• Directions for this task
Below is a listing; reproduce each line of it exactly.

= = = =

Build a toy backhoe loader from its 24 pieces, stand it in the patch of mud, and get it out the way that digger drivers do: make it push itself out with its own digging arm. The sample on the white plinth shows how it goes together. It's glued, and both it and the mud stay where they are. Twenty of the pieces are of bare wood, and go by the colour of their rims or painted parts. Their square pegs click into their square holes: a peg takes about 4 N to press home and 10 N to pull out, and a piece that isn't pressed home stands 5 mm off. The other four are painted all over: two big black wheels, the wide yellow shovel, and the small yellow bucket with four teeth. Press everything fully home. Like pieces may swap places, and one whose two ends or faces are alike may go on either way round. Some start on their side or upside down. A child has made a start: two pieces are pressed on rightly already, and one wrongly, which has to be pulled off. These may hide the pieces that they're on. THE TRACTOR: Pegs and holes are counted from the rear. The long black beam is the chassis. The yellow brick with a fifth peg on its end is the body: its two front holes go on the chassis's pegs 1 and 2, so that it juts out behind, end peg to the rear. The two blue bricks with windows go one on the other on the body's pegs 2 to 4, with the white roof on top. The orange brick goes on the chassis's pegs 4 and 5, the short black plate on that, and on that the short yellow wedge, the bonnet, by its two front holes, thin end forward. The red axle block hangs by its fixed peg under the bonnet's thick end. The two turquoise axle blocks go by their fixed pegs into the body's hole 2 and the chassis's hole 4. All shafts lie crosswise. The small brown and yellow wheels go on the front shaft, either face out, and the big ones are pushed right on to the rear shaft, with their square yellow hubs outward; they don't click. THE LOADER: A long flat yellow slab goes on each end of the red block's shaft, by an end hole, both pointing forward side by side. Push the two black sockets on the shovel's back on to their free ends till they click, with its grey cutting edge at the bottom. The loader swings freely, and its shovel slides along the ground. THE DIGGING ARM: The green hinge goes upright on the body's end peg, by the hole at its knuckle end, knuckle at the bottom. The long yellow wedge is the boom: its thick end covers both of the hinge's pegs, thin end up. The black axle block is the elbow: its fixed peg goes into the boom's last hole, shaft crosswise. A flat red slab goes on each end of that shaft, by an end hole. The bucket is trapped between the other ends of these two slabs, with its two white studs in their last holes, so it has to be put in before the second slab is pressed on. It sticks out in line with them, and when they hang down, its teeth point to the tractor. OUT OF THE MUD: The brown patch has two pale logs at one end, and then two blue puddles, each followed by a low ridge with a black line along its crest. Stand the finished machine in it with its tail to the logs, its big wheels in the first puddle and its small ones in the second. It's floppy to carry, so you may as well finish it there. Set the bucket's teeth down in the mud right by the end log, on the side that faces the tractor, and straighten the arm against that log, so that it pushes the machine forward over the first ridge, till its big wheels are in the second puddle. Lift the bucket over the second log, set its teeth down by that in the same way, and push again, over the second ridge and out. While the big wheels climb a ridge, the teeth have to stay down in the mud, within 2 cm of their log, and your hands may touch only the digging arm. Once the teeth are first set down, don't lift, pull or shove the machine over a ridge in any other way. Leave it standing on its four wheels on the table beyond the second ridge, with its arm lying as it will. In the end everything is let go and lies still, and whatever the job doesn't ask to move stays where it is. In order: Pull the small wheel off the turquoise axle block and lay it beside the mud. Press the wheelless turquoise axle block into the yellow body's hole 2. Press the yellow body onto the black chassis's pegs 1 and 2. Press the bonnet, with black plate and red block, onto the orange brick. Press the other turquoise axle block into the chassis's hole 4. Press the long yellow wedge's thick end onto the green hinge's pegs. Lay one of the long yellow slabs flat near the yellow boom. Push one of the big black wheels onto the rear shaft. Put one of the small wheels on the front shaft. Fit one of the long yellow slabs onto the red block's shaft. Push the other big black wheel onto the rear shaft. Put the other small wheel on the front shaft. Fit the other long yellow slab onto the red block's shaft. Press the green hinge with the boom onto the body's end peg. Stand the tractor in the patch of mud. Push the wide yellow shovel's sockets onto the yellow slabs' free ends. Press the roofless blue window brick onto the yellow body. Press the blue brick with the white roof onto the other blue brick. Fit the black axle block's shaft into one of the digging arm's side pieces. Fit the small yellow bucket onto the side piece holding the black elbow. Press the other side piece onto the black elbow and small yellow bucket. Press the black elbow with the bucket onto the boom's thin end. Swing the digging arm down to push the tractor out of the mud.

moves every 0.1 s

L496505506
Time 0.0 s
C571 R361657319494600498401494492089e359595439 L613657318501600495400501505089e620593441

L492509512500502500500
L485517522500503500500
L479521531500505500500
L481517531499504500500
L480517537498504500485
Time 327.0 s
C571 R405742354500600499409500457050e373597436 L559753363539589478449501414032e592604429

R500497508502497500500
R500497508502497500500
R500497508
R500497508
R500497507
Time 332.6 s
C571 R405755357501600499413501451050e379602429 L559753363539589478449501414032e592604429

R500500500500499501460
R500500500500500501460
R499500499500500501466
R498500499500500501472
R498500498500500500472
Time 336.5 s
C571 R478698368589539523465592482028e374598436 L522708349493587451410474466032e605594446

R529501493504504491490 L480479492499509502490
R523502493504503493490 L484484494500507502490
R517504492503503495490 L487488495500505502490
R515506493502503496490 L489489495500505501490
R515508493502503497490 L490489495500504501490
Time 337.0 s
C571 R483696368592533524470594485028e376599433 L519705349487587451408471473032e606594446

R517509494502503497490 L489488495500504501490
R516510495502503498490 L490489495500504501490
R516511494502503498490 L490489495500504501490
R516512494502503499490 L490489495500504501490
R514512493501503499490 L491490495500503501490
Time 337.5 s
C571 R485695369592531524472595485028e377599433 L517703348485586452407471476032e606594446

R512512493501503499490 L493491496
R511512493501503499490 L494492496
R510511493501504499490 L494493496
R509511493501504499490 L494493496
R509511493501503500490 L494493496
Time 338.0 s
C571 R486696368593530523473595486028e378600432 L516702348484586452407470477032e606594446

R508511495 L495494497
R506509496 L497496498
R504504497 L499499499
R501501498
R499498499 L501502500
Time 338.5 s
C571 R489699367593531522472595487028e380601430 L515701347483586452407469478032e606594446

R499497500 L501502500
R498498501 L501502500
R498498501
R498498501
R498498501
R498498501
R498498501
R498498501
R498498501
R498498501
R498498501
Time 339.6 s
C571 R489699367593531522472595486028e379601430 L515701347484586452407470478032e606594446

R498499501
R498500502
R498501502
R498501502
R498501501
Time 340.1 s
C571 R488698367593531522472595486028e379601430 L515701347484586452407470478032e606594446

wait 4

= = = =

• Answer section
Build a toy backhoe loader from its 24 pieces, stand it in the patch of mud, and get it out the way that digger drivers do: make it push itself out with its own digging arm. The sample on the white plinth shows how it goes together. It's glued, and both it and the mud stay where they are. Twenty of the pieces are of bare wood, and go by the colour of their rims or painted parts. Their square pegs click into their square holes: a peg takes about 4 N to press home and 10 N to pull out, and a piece that isn't pressed home stands 5 mm off. The other four are painted all over: two big black wheels, the wide yellow shovel, and the small yellow bucket with four teeth. Press everything fully home. Like pieces may swap places, and one whose two ends or faces are alike may go on either way round. Some start on their side or upside down. A child has made a start: two pieces are pressed on rightly already, and one wrongly, which has to be pulled off. These may hide the pieces that they're on. THE TRACTOR: Pegs and holes are counted from the rear. The long black beam is the chassis. The yellow brick with a fifth peg on its end is the body: its two front holes go on the chassis's pegs 1 and 2, so that it juts out behind, end peg to the rear. The two blue bricks with windows go one on the other on the body's pegs 2 to 4, with the white roof on top. The orange brick goes on the chassis's pegs 4 and 5, the short black plate on that, and on that the short yellow wedge, the bonnet, by its two front holes, thin end forward. The red axle block hangs by its fixed peg under the bonnet's thick end. The two turquoise axle blocks go by their fixed pegs into the body's hole 2 and the chassis's hole 4. All shafts lie crosswise. The small brown and yellow wheels go on the front shaft, either face out, and the big ones are pushed right on to the rear shaft, with their square yellow hubs outward; they don't click. THE LOADER: A long flat yellow slab goes on each end of the red block's shaft, by an end hole, both pointing forward side by side. Push the two black sockets on the shovel's back on to their free ends till they click, with its grey cutting edge at the bottom. The loader swings freely, and its shovel slides along the ground. THE DIGGING ARM: The green hinge goes upright on the body's end peg, by the hole at its knuckle end, knuckle at the bottom. The long yellow wedge is the boom: its thick end covers both of the hinge's pegs, thin end up. The black axle block is the elbow: its fixed peg goes into the boom's last hole, shaft crosswise. A flat red slab goes on each end of that shaft, by an end hole. The bucket is trapped between the other ends of these two slabs, with its two white studs in their last holes, so it has to be put in before the second slab is pressed on. It sticks out in line with them, and when they hang down, its teeth point to the tractor. OUT OF THE MUD: The brown patch has two pale logs at one end, and then two blue puddles, each followed by a low ridge with a black line along its crest. Stand the finished machine in it with its tail to the logs, its big wheels in the first puddle and its small ones in the second. It's floppy to carry, so you may as well finish it there. Set the bucket's teeth down in the mud right by the end log, on the side that faces the tractor, and straighten the arm against that log, so that it pushes the machine forward over the first ridge, till its big wheels are in the second puddle. Lift the bucket over the second log, set its teeth down by that in the same way, and push again, over the second ridge and out. While the big wheels climb a ridge, the teeth have to stay down in the mud, within 2 cm of their log, and your hands may touch only the digging arm. Once the teeth are first set down, don't lift, pull or shove the machine over a ridge in any other way. Leave it standing on its four wheels on the table beyond the second ridge, with its arm lying as it will. In the end everything is let go and lies still, and whatever the job doesn't ask to move stays where it is. In order: Pull the small wheel off the turquoise axle block and lay it beside the mud. Press the wheelless turquoise axle block into the yellow body's hole 2. Press the yellow body onto the black chassis's pegs 1 and 2. Press the bonnet, with black plate and red block, onto the orange brick. Press the other turquoise axle block into the chassis's hole 4. Press the long yellow wedge's thick end onto the green hinge's pegs. Lay one of the long yellow slabs flat near the yellow boom. Push one of the big black wheels onto the rear shaft. Put one of the small wheels on the front shaft. Fit one of the long yellow slabs onto the red block's shaft. Push the other big black wheel onto the rear shaft. Put the other small wheel on the front shaft. Fit the other long yellow slab onto the red block's shaft. Press the green hinge with the boom onto the body's end peg. Stand the tractor in the patch of mud. Push the wide yellow shovel's sockets onto the yellow slabs' free ends. Press the roofless blue window brick onto the yellow body. Press the blue brick with the white roof onto the other blue brick. Fit the black axle block's shaft into one of the digging arm's side pieces. Fit the small yellow bucket onto the side piece holding the black elbow. Press the other side piece onto the black elbow and small yellow bucket. Press the black elbow with the bucket onto the boom's thin end. Swing the digging arm down to push the tractor out of the mud.

moves every 0.1 s

L496505506
Time 0.0 s
C571 R361657319494600498401494492089e359595439 L613657318501600495400501505089e620593441

L492509512500502500500
L485517522500503500500
L479521531500505500500
L481517531499504500500
L480517537498504500485
Time 327.0 s
C571 R405742354500600499409500457050e373597436 L559753363539589478449501414032e592604429

R500497508502497500500
R500497508502497500500
R500497508
R500497508
R500497507
Time 332.6 s
C571 R405755357501600499413501451050e379602429 L559753363539589478449501414032e592604429

R500500500500499501460
R500500500500500501460
R499500499500500501466
R498500499500500501472
R498500498500500500472
Time 336.5 s
C571 R478698368589539523465592482028e374598436 L522708349493587451410474466032e605594446

R529501493504504491490 L480479492499509502490
R523502493504503493490 L484484494500507502490
R517504492503503495490 L487488495500505502490
R515506493502503496490 L489489495500505501490
R515508493502503497490 L490489495500504501490
Time 337.0 s
C571 R483696368592533524470594485028e376599433 L519705349487587451408471473032e606594446

R517509494502503497490 L489488495500504501490
R516510495502503498490 L490489495500504501490
R516511494502503498490 L490489495500504501490
R516512494502503499490 L490489495500504501490
R514512493501503499490 L491490495500503501490
Time 337.5 s
C571 R485695369592531524472595485028e377599433 L517703348485586452407471476032e606594446

R512512493501503499490 L493491496
R511512493501503499490 L494492496
R510511493501504499490 L494493496
R509511493501504499490 L494493496
R509511493501503500490 L494493496
Time 338.0 s
C571 R486696368593530523473595486028e378600432 L516702348484586452407470477032e606594446

R508511495 L495494497
R506509496 L497496498
R504504497 L499499499
R501501498
R499498499 L501502500
Time 338.5 s
C571 R489699367593531522472595487028e380601430 L515701347483586452407469478032e606594446

R499497500 L501502500
R498498501 L501502500
R498498501
R498498501
R498498501
R498498501
R498498501
R498498501
R498498501
R498498501
R498498501
Time 339.6 s
C571 R489699367593531522472595486028e379601430 L515701347484586452407470478032e606594446

R498499501
R498500502
R498501502
R498501502
R498501501
Time 340.1 s
C571 R488698367593531522472595486028e379601430 L515701347484586452407470478032e606594446

wait 4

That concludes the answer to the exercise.